El joven vizconde asintió. Bien conocía el carácter orgulloso e independiente de los habitantes de Béziers, los llamados biterrois. Cuarenta años antes su abuelo Trencavel había sido asesinado por algunos burgueses de la ciudad a las puertas de la iglesia de la Magdalena durante una disputa sobre derechos ciudadanos. El obispo, que apoyaba al vizconde, escapó de milagro sólo con varios dientes rotos. Dos años después, el padre de Raimon Roger Trencavel vengó al suyo, llegando a un acuerdo con los biterrois, que fue roto de inmediato para masacrar a los responsables del asesinato, entregando a las esposas de éstos a sus mercenarios aragoneses y catalanes precisamente el día de la Magdalena. Los ejecutados fueron considerados héroes por la mayoría de la población. No, los biterrois no se sometían con facilidad.

– Yo también creo que resistirán -intervino Simón-, pero si el sitio termina en negociación, tanto cátaros como valdenses y judíos seremos entregados a los cruzados -y dijo dirigiéndose al vizconde-: Señor, os pido que dejéis que los judíos nos refugiemos en lugares más seguros.

– Bernard, ¿creéis que la marcha de los judíos desanimaría la resistencia de la ciudad? -inquirió el vizconde.

– No lo creo -repuso mi padre-. Simón está en lo cierto: si hay negociación, los cruzados no se irán de aquí sin derramar sangre. Sólo perdonarán a los católicos.

– Por otra parte, si la ciudad resiste, tendrán que abandonar el sitio antes del mes -dijo el vizconde-. Precisamente su debilidad reside en su cantidad. ¿Cómo alimentarán a doscientos mil combatientes si las provisiones de la comarca están encerradas en Béziers?

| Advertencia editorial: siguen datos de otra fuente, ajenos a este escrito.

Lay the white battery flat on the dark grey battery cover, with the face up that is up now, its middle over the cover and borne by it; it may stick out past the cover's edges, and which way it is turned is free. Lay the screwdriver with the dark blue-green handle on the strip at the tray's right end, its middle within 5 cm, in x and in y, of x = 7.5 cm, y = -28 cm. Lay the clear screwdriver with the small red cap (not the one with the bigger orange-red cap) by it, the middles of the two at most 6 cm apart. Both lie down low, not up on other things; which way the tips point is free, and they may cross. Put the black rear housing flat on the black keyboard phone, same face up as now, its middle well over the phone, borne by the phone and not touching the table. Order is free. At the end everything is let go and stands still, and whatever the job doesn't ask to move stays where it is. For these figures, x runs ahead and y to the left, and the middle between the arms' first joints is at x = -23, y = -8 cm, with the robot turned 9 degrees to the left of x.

– Agua del río Orb no les faltará, pero tampoco a nosotros, que tenemos pozos excavados por debajo del nivel freático. No pasaremos sed y ellos no tendrán tiempo de desviar la corriente -comentó mi padre-. Agosto puede ser muy caluroso y a mediados la mayoría habrá cumplido los cuarenta días de servicio a la cruzada que obliga el Papa. Aburridos y hambrientos, regresarán a sus tierras.

– Así pues, Bernard, ¿aconsejáis resistir? -inquirió el vizconde.

– Si los burgueses acuerdan hacerlo, como pienso que lo harán, debemos resistir. Esta tarde convocaré a los cónsules de la ciudad en la catedral de San Nazario.

– Yo partiré de inmediato a Carcasona para reunir tropas. Junto con mis nobles de la Montaña Negra, el Minervoise y Corbiéres, boicotearemos la retaguardia y a los suministros de los sitiadores -dijo el vizconde-. Hugo se encargará de reclutar mercenarios catalanes y aragoneses. Estoy seguro de que el rey Pedro, aunque no pueda intervenir, nos ayudará.

– Señor -preguntó Simón-, ¿qué actitud visteis en los cruzados? ¿Se podrá llegar a un acuerdo? ¿Alguna garantía para los judíos?

El vizconde intercambió una mirada con Hugo antes de responder. Cuando lo hizo, dijo:

– Fuimos con Hugo a Montpellier, donde ya ha llegado la cruzada. Buscaba negociar con Arnaldo, el legado papal y abad del Cister No quiso vernos. Si resistimos, hay que ganar. Ésa es la única garantía de supervivencia, tanto para judíos como para cristianos.